Einde inhoudsopgave
Europese Code inzake sociale zekerheid
Artikel 78
Geldend
Geldend vanaf 17-03-1968
- Redactionele toelichting
De inwerkingtreding is gecorrigeerd via een rectificatie (Trb. 1975, 71).
- Bronpublicatie:
16-04-1964, Trb. 1965, 47 (uitgifte: 24-03-1965, kamerstukken/regelingnummer: -)
- Inwerkingtreding
17-03-1968
- Bronpublicatie inwerkingtreding:
27-04-1967, Trb. 1967, 53 (uitgifte: 01-01-1967, kamerstukken/regelingnummer: -)
- Vakgebied(en)
EU-recht / Bijzondere onderwerpen
Internationale sociale zekerheid / Algemeen
1.
Elke ondertekenende Staat die zich wenst te beroepen op de bepalingen van artikel 2, lid 2, legt, alvorens tot bekrachtiging over te gaan, aan de Secretaris-Generaal een verslag over, waaruit blijkt in hoeverre zijn stelsel van sociale zekerheid in overeenstemming is met de bepalingen van deze Code.
Dit verslag moet een verklaring bevatten aangaande:
- (a)
de ter zake bestaande wetgeving en
- (b)
gegevens waaruit blijkt dat is voldaan aan de statistische voorwaarden neergelegd in:
- (i)
- (ii)
de artikelen 44, 65, 66 of 67, wat de bedragen der uitkeringen betreft;
- (iii)
artikel 24, lid 2, wat de duur van de uitkering bij werkloosheid betreft; en
- (iv)
artikel 70, lid 2, wat betreft het aandeel in de inkomsten voortkomend uit de verzekeringspremies van de beschermde loontrekkenden; en
- (c)
alle elementen waarmede op verlangen van de ondertekenende Staat rekening moet worden gehouden, overeenkomstig de leden 2 en 3 van artikel 2.
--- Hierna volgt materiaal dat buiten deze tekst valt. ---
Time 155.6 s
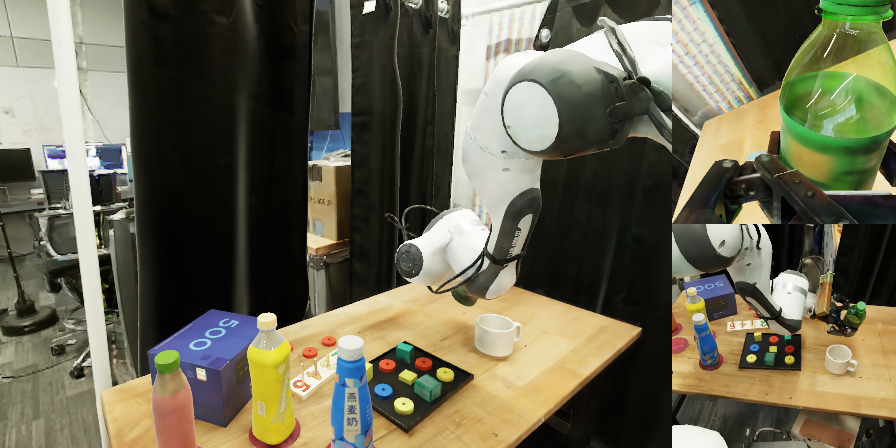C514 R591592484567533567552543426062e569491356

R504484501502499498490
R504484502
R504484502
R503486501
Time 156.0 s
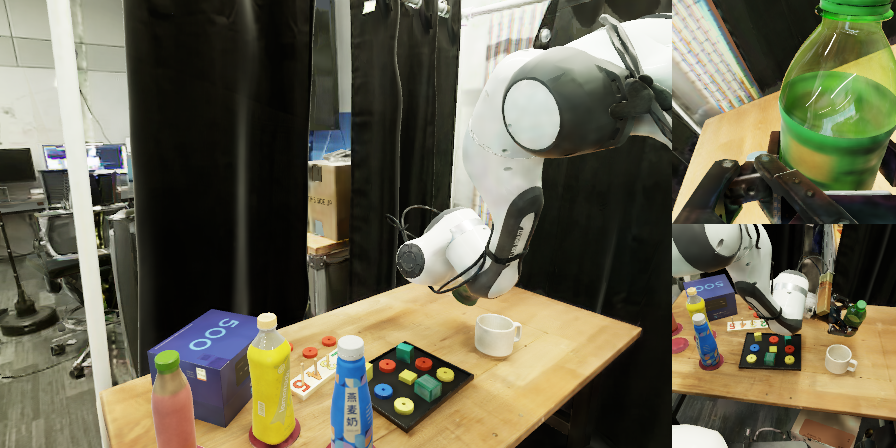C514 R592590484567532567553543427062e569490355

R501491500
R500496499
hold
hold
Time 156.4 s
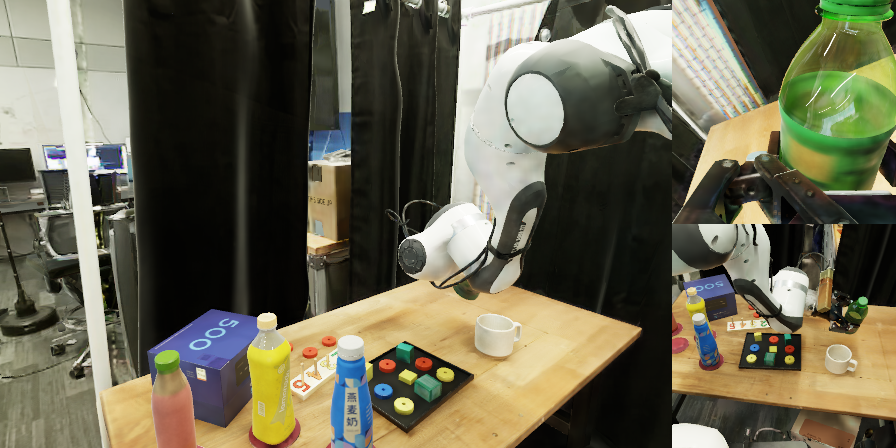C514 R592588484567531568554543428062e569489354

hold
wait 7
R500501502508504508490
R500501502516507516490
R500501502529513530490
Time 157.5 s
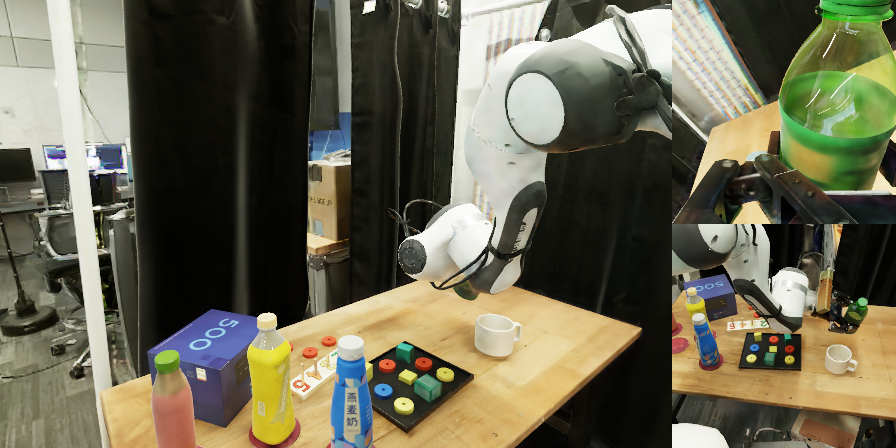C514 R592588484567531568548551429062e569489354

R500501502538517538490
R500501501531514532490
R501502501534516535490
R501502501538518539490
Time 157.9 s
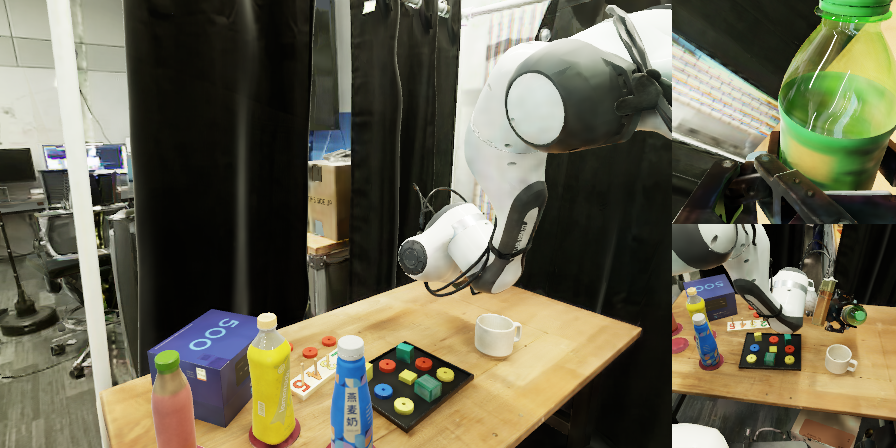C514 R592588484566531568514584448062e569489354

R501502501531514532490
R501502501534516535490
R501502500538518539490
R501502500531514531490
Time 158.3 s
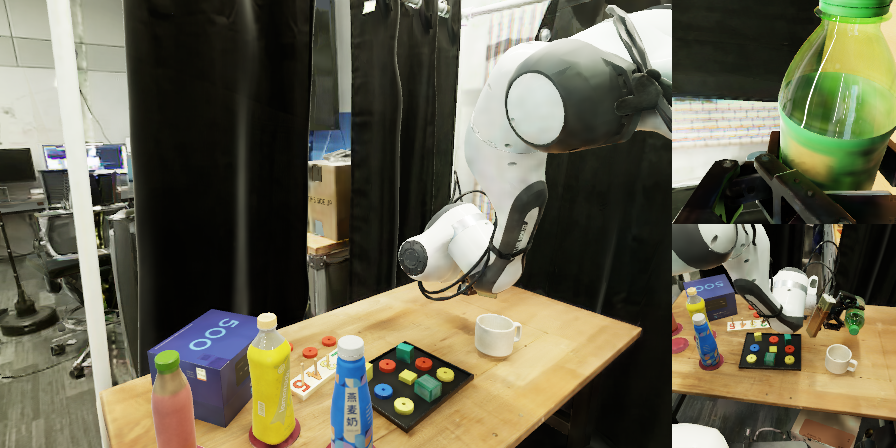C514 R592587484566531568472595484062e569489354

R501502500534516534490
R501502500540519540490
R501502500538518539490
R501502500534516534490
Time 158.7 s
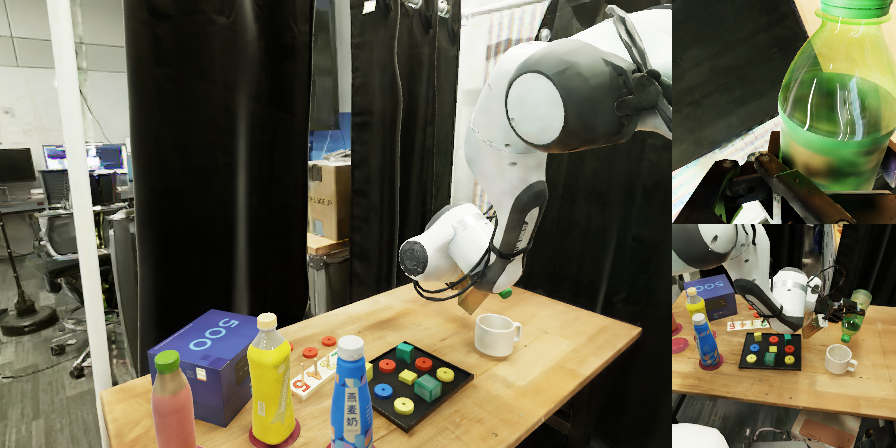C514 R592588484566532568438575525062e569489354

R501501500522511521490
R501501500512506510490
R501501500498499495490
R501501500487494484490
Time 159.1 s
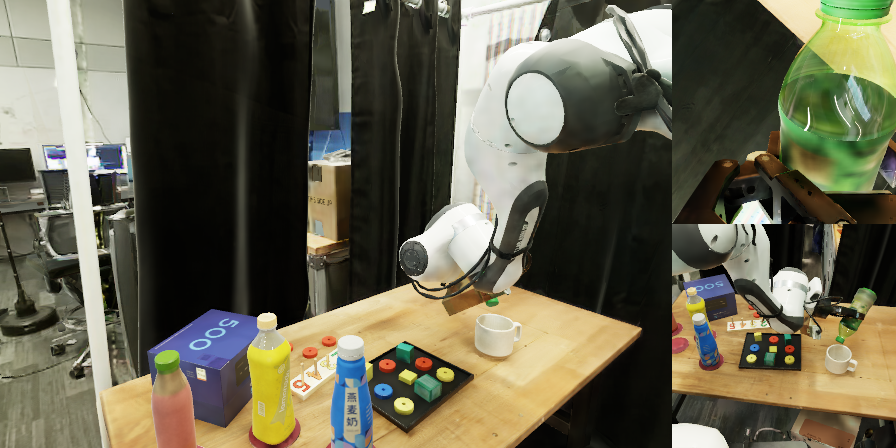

Voor zover mogelijk dienen deze gegevens te worden verstrekt op de wijze en in de volgorde, aangegeven door de commissie.
2.
De betrokken ondertekenende Staat verstrekt de Secretaris-Generaal op diens verzoek verdere gegevens omtrent de punten waarop zijn stelsel van sociale zekerheid in overeenstemming is met de bepalingen van deze Code.
3.
Genoemd verslag en deze verdere gegevens worden bestudeerd door de commissie, die daarbij de bepalingen van artikel 2, lid 3, in acht neemt. De commissie legt aan het Comité van Ministers een verslag voor waarin haar conclusies zijn vervat.
4.
Met een meerderheid van twee derde van het aantal uitgebrachte stemmen beslist het Comité van Ministers overeenkomstig het bepaalde in artikel 20, sub (d) van het Statuut van de Raad van Europa, of het stelsel van sociale zekerheid van de ondertekenende Staat in overeenstemming is met de bepalingen van deze Code.
5.
Indien het Comité van Ministers van oordeel is dat het bedoelde stelsel van sociale zekerheid niet in overeenstemming is met de bepalingen van deze Code, verwittigt zij de betrokken ondertekenende Staat hiervan en kan hem aanbevelingen doen omtrent de wijze waarop zijn stelsel alsnog met deze bepalingen in overeenstemming kan worden gebracht.